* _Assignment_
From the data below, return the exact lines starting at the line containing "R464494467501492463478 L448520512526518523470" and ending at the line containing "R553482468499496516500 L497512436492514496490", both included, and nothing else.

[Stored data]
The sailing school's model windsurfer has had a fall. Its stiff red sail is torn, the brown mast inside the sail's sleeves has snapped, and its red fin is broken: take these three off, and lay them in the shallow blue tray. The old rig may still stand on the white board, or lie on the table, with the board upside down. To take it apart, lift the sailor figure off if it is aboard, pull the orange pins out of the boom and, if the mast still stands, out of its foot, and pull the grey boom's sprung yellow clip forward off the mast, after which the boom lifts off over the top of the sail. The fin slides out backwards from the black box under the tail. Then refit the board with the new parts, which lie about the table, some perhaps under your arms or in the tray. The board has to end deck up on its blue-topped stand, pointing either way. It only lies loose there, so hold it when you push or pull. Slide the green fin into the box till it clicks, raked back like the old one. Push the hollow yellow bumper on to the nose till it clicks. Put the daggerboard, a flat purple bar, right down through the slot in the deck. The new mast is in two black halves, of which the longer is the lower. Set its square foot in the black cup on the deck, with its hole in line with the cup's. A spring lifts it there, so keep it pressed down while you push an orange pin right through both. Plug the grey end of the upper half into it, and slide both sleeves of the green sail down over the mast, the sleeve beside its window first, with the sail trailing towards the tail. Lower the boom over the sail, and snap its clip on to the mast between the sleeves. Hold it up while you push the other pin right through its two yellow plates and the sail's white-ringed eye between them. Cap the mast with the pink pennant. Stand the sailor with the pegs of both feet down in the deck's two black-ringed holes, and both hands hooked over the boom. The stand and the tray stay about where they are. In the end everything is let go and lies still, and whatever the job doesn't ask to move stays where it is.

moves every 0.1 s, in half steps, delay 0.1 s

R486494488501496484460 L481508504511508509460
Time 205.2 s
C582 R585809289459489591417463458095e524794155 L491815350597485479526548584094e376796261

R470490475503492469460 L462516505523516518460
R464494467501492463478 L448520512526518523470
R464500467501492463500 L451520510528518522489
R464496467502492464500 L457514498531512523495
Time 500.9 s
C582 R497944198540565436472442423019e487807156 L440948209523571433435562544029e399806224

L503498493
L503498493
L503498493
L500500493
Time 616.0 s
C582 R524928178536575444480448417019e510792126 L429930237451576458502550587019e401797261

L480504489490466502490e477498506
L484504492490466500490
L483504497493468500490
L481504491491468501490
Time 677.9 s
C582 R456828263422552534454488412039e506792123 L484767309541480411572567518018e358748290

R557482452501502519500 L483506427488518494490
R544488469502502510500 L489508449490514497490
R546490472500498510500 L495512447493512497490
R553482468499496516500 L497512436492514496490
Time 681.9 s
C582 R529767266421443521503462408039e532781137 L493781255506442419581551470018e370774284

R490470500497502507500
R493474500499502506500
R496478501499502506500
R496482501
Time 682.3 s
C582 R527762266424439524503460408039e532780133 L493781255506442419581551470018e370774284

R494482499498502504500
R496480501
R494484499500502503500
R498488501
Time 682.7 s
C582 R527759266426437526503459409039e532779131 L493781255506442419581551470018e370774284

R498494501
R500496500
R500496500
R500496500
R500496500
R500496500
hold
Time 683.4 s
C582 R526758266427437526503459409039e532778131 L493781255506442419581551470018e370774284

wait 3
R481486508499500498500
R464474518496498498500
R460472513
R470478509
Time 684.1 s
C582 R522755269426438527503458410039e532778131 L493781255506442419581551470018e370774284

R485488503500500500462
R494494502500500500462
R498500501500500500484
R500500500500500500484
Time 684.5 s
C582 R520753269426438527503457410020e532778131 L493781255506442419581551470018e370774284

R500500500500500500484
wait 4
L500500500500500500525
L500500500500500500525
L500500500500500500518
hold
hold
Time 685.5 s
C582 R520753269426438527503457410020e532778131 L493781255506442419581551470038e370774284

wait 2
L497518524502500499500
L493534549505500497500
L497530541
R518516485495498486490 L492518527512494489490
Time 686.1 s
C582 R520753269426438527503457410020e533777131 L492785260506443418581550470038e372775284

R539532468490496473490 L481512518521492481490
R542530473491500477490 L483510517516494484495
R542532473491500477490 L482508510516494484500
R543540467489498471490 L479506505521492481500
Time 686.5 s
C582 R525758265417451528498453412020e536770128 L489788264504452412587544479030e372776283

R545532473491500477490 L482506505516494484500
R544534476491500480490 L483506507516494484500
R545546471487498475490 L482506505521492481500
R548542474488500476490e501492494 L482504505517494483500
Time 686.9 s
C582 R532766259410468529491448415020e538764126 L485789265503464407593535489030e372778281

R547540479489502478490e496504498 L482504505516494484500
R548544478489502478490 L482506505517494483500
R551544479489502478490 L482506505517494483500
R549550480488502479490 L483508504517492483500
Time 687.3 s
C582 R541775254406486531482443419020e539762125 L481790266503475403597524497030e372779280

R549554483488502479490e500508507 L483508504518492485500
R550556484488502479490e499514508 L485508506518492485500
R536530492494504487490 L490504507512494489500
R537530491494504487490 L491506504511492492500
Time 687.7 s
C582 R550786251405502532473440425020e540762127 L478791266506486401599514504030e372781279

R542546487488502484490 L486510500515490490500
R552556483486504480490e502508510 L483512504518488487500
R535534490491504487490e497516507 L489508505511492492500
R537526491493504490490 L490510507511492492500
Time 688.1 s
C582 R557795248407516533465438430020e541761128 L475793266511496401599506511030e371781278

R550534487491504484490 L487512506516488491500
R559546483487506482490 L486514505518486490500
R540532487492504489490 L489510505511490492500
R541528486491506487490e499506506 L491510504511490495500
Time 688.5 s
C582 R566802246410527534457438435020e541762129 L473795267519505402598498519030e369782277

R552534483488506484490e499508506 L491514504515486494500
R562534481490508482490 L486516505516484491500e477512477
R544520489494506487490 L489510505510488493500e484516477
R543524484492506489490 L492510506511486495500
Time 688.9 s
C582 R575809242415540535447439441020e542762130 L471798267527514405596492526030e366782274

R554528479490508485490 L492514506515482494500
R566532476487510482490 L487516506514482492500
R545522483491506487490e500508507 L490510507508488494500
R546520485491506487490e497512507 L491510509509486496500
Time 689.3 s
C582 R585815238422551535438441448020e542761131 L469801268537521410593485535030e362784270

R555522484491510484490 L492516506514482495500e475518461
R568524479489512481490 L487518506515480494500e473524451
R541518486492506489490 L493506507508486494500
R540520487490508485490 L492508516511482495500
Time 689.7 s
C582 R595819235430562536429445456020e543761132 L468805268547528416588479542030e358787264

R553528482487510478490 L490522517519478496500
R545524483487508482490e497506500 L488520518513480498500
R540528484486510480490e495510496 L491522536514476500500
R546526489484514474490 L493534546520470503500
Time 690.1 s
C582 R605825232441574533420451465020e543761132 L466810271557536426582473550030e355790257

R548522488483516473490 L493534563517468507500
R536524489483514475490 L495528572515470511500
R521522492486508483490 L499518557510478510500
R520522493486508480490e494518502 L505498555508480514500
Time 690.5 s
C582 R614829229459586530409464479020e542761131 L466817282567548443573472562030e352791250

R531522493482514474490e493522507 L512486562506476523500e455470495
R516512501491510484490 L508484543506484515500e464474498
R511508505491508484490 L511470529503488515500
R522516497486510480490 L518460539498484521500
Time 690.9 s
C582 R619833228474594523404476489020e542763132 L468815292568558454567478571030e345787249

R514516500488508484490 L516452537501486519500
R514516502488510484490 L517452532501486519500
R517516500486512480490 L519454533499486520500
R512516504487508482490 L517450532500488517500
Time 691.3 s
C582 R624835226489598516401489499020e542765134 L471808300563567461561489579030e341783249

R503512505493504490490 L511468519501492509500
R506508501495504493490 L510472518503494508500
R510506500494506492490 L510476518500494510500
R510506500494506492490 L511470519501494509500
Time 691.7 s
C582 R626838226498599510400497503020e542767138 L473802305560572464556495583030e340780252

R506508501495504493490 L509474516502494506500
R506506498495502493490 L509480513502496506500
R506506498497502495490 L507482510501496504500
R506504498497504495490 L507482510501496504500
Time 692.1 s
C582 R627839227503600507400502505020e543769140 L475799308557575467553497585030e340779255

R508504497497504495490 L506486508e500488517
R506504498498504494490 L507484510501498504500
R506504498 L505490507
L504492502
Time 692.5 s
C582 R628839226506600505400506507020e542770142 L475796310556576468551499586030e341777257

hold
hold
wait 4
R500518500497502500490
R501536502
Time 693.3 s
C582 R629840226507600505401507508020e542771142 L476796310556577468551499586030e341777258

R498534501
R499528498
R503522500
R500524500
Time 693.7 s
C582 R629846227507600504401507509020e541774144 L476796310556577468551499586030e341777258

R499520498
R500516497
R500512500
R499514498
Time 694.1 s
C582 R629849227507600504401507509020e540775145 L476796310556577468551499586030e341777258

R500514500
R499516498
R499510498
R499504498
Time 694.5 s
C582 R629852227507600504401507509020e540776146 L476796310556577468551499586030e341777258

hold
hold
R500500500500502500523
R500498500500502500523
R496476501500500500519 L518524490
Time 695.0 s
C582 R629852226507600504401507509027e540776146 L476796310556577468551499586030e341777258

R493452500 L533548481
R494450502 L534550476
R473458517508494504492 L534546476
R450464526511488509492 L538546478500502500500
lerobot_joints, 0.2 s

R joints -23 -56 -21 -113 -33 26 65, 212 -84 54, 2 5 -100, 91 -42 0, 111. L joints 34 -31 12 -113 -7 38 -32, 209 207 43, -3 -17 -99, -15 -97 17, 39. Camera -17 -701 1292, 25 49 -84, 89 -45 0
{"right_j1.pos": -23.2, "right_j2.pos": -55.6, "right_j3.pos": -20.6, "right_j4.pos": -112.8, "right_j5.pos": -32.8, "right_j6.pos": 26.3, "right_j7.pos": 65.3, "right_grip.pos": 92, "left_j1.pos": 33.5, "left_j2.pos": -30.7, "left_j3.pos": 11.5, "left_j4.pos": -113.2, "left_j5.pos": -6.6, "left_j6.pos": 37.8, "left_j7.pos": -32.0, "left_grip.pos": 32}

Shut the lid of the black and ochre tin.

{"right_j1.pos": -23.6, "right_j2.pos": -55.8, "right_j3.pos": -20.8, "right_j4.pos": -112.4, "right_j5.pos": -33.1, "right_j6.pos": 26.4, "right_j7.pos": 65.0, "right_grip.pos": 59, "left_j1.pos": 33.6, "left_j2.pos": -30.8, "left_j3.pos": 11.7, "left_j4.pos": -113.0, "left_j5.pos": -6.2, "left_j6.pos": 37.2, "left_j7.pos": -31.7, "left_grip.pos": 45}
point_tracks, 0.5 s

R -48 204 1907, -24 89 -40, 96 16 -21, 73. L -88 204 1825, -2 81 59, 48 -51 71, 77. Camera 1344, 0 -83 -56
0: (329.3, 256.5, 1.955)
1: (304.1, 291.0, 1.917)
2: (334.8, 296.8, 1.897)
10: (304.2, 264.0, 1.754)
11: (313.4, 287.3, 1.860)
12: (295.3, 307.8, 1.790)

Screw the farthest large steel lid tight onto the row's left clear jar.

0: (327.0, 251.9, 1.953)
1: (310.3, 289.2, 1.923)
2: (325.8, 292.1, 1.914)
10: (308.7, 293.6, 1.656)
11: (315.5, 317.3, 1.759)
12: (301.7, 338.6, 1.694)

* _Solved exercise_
R464494467501492463478 L448520512526518523470
R464500467501492463500 L451520510528518522489
R464496467502492464500 L457514498531512523495
Time 500.9 s
C582 R497944198540565436472442423019e487807156 L440948209523571433435562544029e399806224

L503498493
L503498493
L503498493
L500500493
Time 616.0 s
C582 R524928178536575444480448417019e510792126 L429930237451576458502550587019e401797261

L480504489490466502490e477498506
L484504492490466500490
L483504497493468500490
L481504491491468501490
Time 677.9 s
C582 R456828263422552534454488412039e506792123 L484767309541480411572567518018e358748290

R557482452501502519500 L483506427488518494490
R544488469502502510500 L489508449490514497490
R546490472500498510500 L495512447493512497490
R553482468499496516500 L497512436492514496490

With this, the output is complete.